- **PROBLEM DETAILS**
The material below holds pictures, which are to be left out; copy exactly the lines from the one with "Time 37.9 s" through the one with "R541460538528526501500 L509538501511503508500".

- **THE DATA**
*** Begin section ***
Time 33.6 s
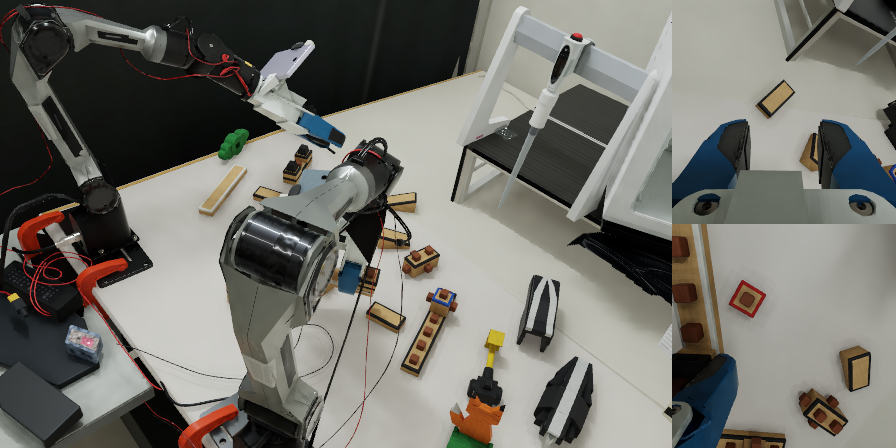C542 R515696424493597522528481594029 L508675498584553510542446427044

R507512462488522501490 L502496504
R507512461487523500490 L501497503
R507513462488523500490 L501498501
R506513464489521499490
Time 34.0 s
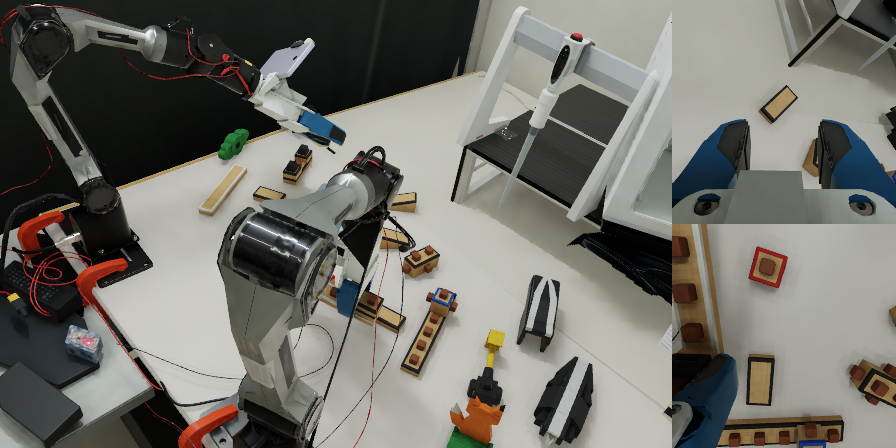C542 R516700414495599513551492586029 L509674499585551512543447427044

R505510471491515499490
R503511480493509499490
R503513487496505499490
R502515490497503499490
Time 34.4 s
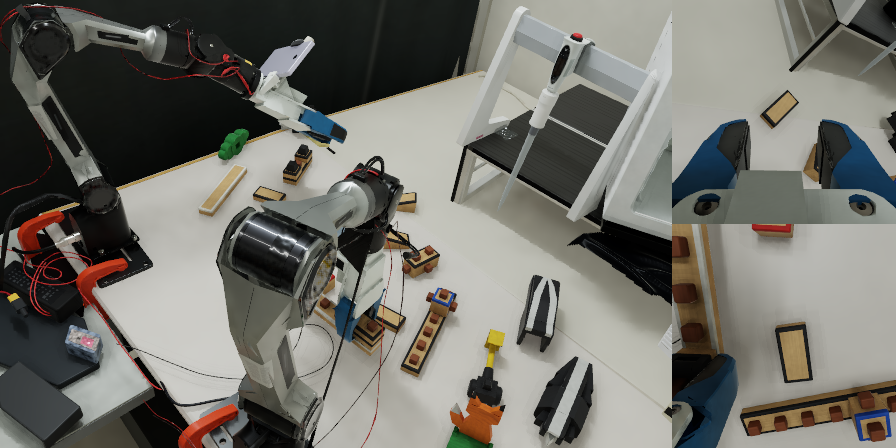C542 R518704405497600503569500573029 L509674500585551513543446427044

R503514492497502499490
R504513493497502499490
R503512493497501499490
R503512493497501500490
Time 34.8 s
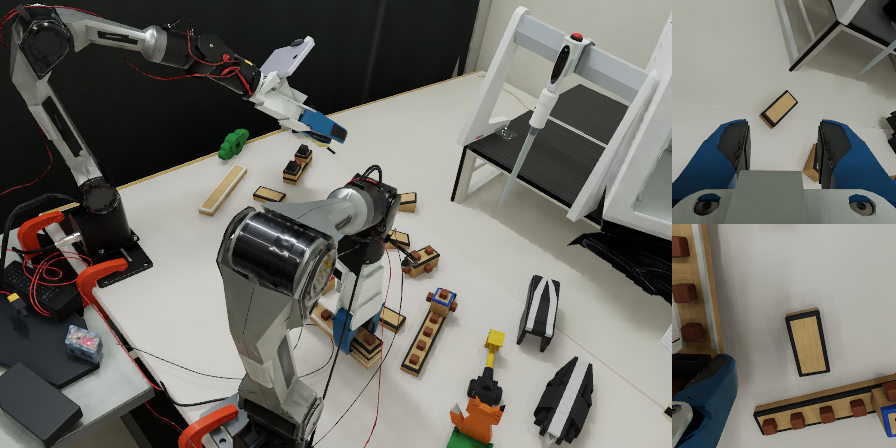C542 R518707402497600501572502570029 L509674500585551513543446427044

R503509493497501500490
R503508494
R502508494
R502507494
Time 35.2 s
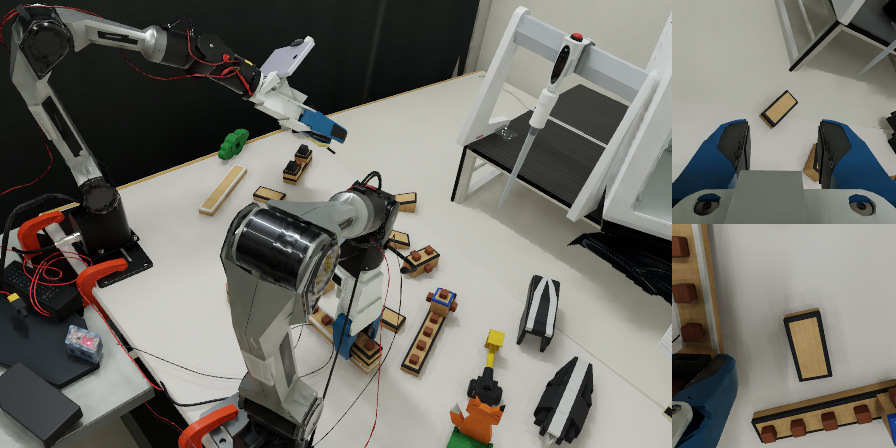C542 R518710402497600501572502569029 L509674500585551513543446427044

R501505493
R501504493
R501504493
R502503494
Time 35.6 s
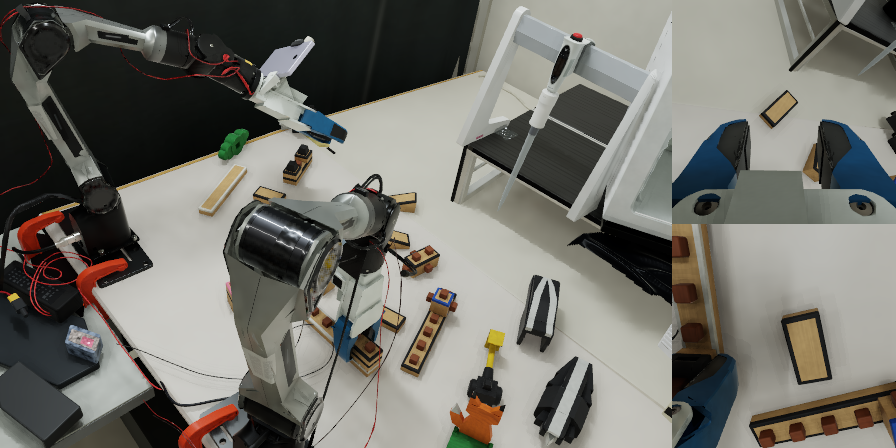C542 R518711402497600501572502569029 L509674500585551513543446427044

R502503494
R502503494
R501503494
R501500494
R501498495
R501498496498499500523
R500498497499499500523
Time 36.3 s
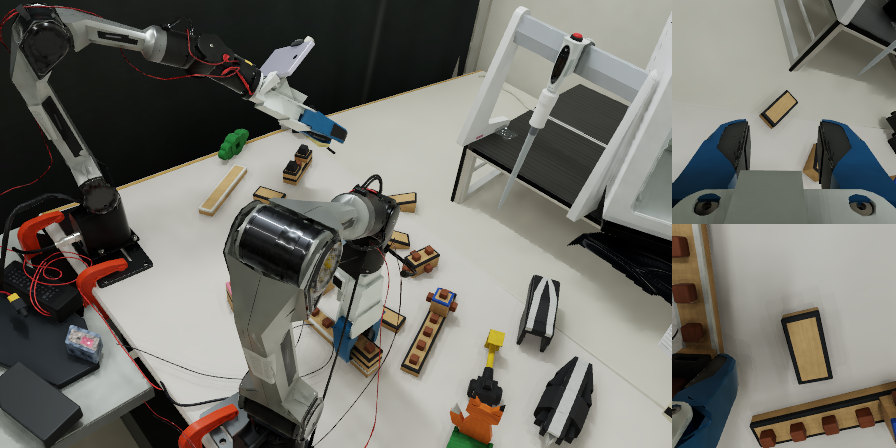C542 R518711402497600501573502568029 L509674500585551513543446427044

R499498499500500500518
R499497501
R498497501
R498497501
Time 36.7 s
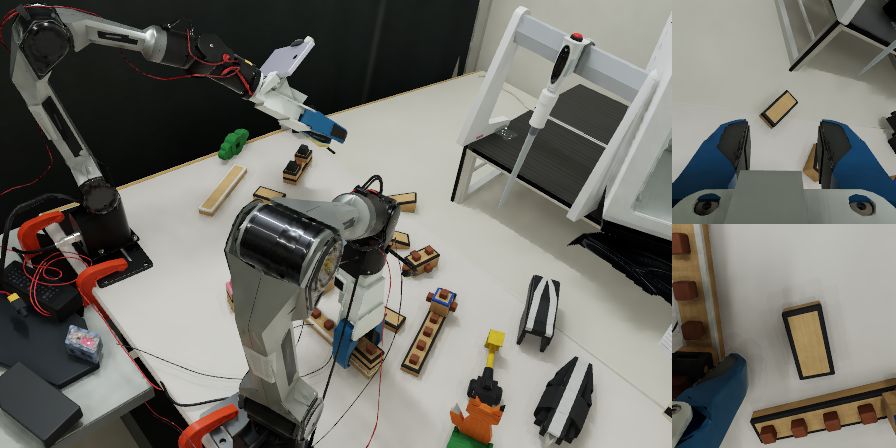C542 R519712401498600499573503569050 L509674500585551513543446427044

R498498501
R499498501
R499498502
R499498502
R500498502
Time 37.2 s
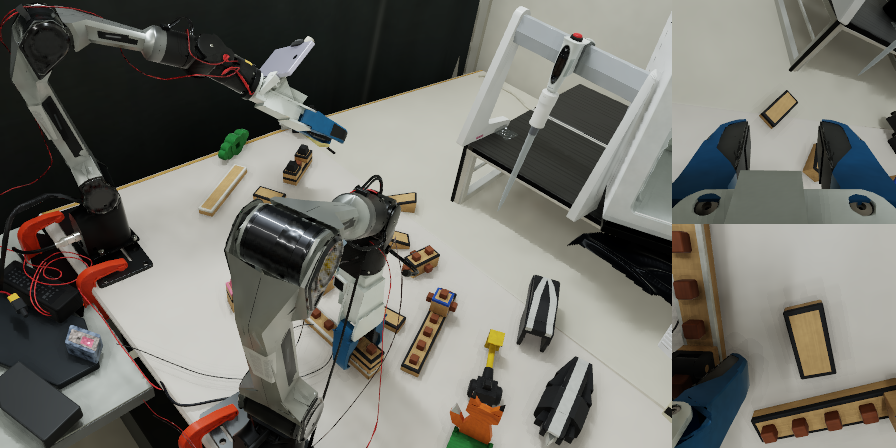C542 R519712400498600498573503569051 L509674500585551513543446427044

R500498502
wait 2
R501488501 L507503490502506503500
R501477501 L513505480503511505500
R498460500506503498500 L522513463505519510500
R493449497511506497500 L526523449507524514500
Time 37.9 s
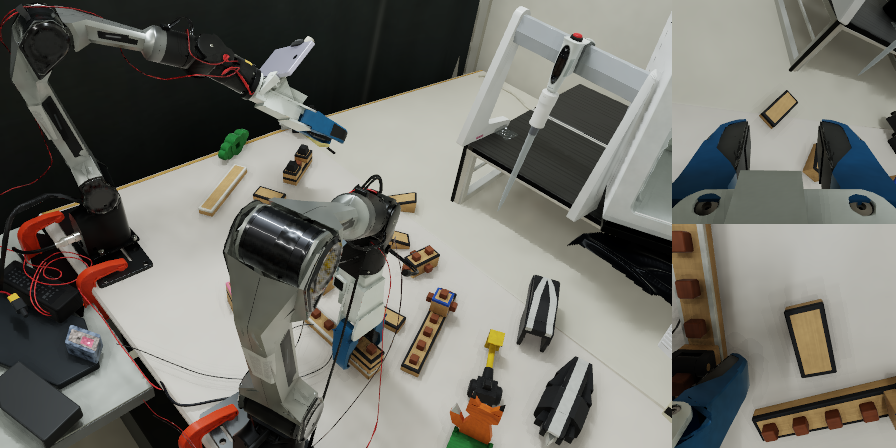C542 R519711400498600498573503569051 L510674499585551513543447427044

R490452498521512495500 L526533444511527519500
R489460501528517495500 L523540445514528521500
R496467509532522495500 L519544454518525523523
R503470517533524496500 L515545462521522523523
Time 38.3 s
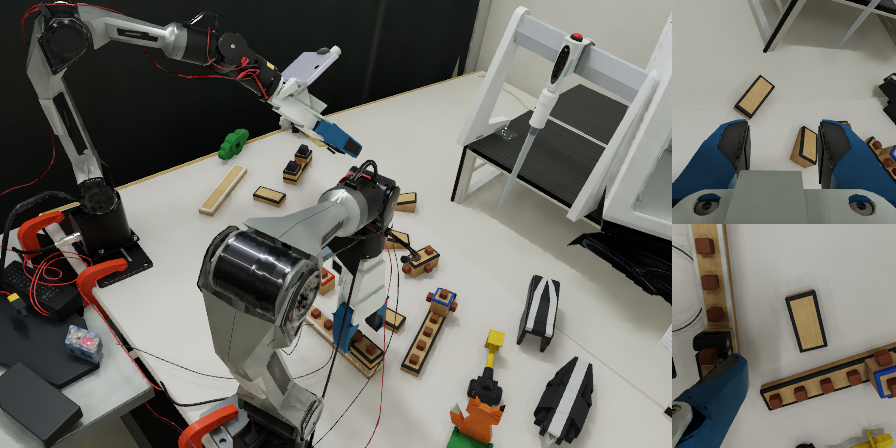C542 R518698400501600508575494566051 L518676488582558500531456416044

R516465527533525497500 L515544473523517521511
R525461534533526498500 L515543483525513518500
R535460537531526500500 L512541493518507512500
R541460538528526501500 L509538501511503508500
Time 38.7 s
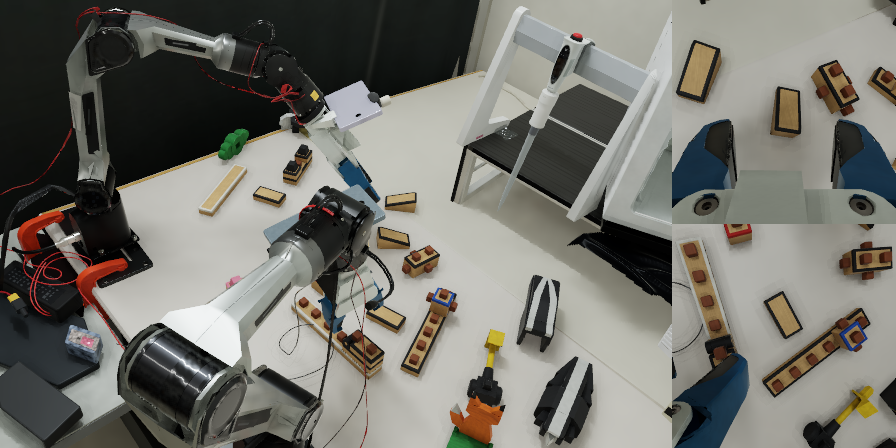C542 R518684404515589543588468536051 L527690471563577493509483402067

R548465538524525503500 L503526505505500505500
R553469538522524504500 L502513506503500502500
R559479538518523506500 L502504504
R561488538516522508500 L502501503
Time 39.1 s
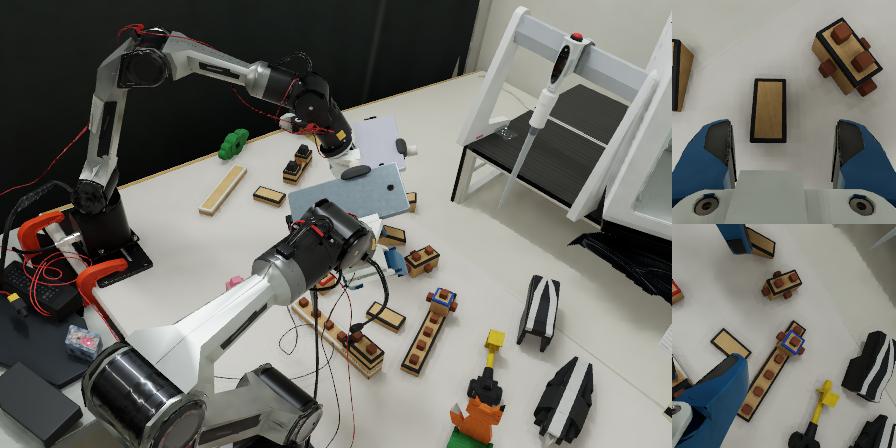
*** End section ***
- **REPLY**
Time 37.9 s
C542 R519711400498600498573503569051 L510674499585551513543447427044

R490452498521512495500 L526533444511527519500
R489460501528517495500 L523540445514528521500
R496467509532522495500 L519544454518525523523
R503470517533524496500 L515545462521522523523
Time 38.3 s
C542 R518698400501600508575494566051 L518676488582558500531456416044

R516465527533525497500 L515544473523517521511
R525461534533526498500 L515543483525513518500
R535460537531526500500 L512541493518507512500
R541460538528526501500 L509538501511503508500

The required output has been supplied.